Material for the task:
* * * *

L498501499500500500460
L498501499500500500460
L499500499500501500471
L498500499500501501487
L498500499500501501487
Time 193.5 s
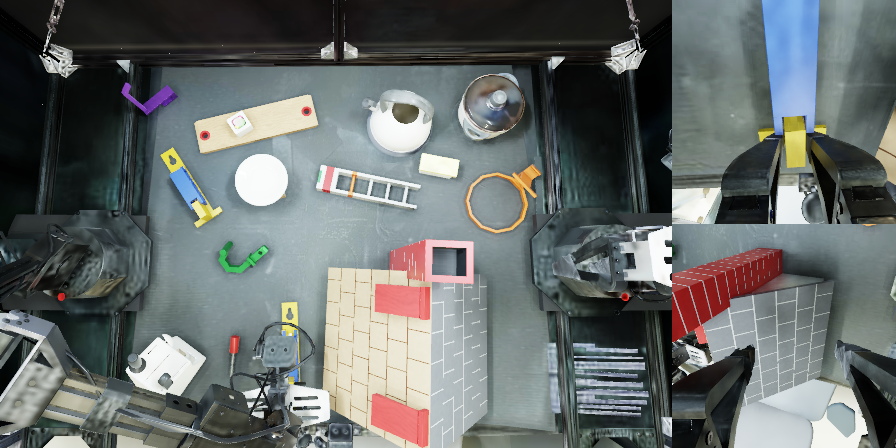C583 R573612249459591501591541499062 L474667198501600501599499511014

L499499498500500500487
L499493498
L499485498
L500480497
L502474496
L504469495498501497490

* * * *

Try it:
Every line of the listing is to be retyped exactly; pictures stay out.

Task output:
L498501499500500500460
L498501499500500500460
L499500499500501500471
L498500499500501501487
L498500499500501501487
Time 193.5 s
C583 R573612249459591501591541499062 L474667198501600501599499511014

L499499498500500500487
L499493498
L499485498
L500480497
L502474496
L504469495498501497490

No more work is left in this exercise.